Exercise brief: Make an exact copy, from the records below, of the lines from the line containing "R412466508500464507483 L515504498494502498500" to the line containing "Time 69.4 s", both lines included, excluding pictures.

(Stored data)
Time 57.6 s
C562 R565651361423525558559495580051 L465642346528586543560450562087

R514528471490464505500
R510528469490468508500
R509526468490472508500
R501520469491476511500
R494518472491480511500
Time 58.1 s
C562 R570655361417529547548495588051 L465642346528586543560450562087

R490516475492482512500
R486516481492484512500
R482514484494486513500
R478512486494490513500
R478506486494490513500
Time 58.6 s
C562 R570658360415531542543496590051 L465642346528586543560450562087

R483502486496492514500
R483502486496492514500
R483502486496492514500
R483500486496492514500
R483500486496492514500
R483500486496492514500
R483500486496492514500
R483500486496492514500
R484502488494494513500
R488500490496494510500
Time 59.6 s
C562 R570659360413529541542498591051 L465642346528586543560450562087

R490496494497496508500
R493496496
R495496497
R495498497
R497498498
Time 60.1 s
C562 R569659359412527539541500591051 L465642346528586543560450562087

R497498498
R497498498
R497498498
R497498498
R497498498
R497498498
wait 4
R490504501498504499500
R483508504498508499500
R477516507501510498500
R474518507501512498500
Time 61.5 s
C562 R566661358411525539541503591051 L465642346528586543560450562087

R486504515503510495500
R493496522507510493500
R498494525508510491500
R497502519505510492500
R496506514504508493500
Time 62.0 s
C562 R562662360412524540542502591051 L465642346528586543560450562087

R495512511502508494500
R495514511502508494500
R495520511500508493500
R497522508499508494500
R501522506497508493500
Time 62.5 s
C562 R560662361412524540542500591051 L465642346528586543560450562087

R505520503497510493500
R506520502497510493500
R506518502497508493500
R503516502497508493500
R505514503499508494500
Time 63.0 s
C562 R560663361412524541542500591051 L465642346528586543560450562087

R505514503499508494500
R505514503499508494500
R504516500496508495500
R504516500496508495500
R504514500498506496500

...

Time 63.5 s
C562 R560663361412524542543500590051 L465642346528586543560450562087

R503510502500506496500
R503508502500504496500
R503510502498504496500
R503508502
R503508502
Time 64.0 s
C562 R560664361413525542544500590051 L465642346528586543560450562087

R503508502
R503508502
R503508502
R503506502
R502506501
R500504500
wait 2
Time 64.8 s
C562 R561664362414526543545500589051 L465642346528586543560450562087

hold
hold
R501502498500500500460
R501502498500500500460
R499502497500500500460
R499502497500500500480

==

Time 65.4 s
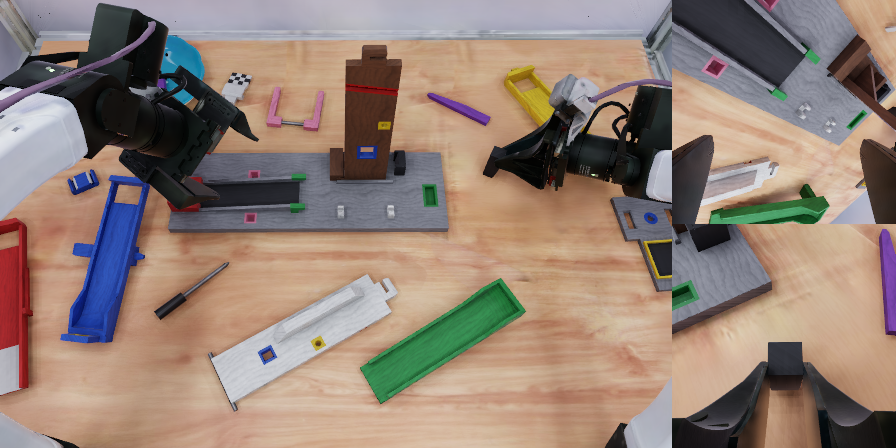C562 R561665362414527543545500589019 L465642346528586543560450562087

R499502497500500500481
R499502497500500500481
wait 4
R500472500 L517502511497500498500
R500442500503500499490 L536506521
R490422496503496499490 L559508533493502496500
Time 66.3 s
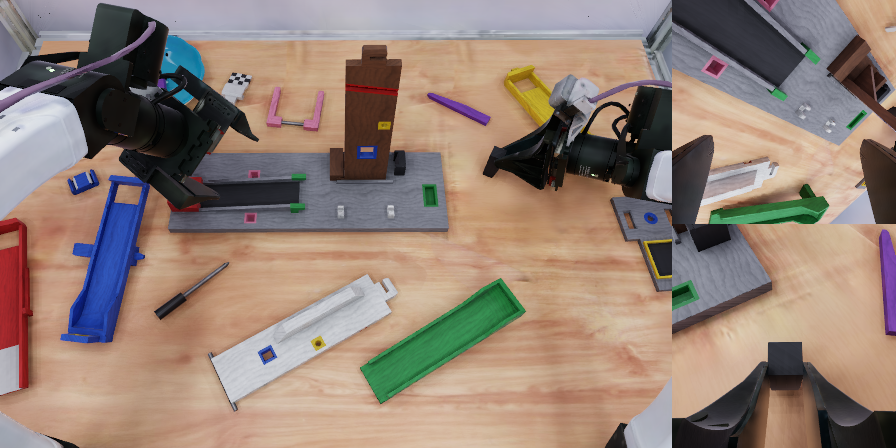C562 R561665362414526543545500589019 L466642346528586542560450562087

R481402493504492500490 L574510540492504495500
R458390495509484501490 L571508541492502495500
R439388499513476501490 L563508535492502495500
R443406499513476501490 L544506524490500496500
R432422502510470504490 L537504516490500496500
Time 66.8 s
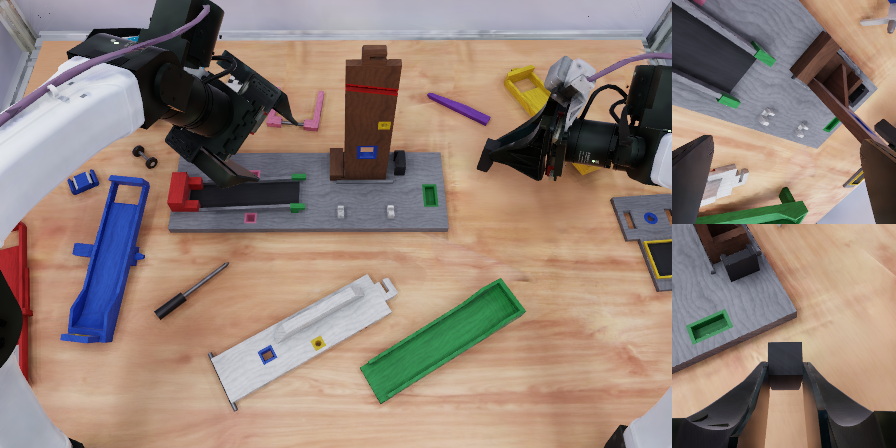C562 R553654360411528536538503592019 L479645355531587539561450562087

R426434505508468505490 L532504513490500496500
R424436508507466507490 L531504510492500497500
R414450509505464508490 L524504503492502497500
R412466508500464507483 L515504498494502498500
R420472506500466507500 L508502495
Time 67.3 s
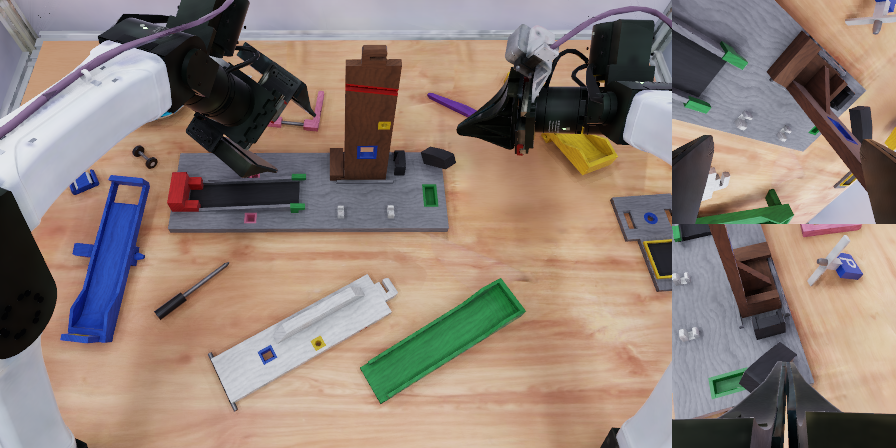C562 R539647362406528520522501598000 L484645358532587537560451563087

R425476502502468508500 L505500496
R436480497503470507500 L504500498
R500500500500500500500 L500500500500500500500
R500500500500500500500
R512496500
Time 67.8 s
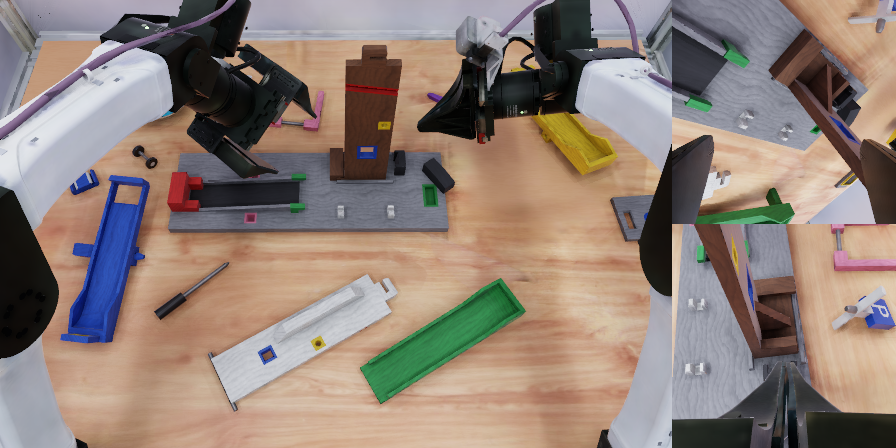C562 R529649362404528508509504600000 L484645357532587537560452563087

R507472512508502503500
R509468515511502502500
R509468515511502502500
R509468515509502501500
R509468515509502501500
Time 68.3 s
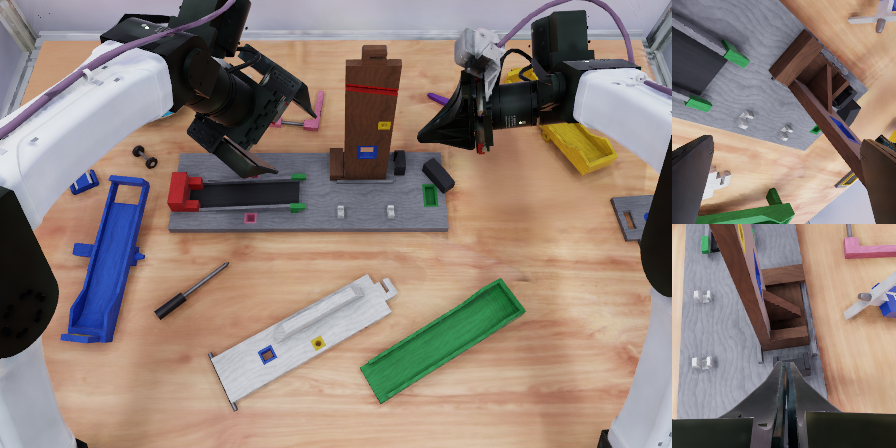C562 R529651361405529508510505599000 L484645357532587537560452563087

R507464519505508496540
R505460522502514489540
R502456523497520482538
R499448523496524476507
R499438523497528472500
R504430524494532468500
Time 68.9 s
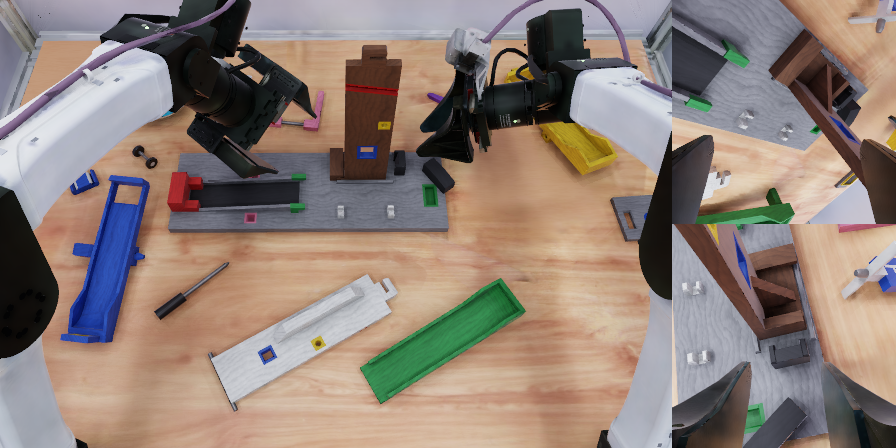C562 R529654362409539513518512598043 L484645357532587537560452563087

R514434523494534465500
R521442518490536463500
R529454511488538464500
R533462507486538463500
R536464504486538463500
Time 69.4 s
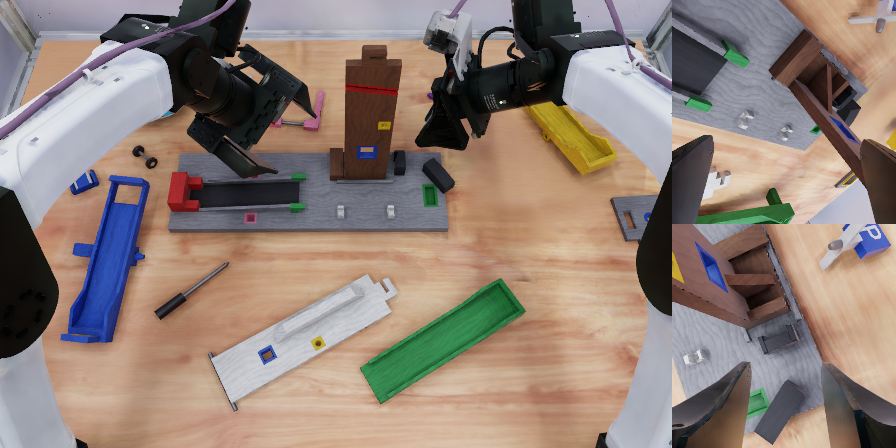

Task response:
R412466508500464507483 L515504498494502498500
R420472506500466507500 L508502495
Time 67.3 s
C562 R539647362406528520522501598000 L484645358532587537560451563087

R425476502502468508500 L505500496
R436480497503470507500 L504500498
R500500500500500500500 L500500500500500500500
R500500500500500500500
R512496500
Time 67.8 s
C562 R529649362404528508509504600000 L484645357532587537560452563087

R507472512508502503500
R509468515511502502500
R509468515511502502500
R509468515509502501500
R509468515509502501500
Time 68.3 s
C562 R529651361405529508510505599000 L484645357532587537560452563087

R507464519505508496540
R505460522502514489540
R502456523497520482538
R499448523496524476507
R499438523497528472500
R504430524494532468500
Time 68.9 s
C562 R529654362409539513518512598043 L484645357532587537560452563087

R514434523494534465500
R521442518490536463500
R529454511488538464500
R533462507486538463500
R536464504486538463500
Time 69.4 s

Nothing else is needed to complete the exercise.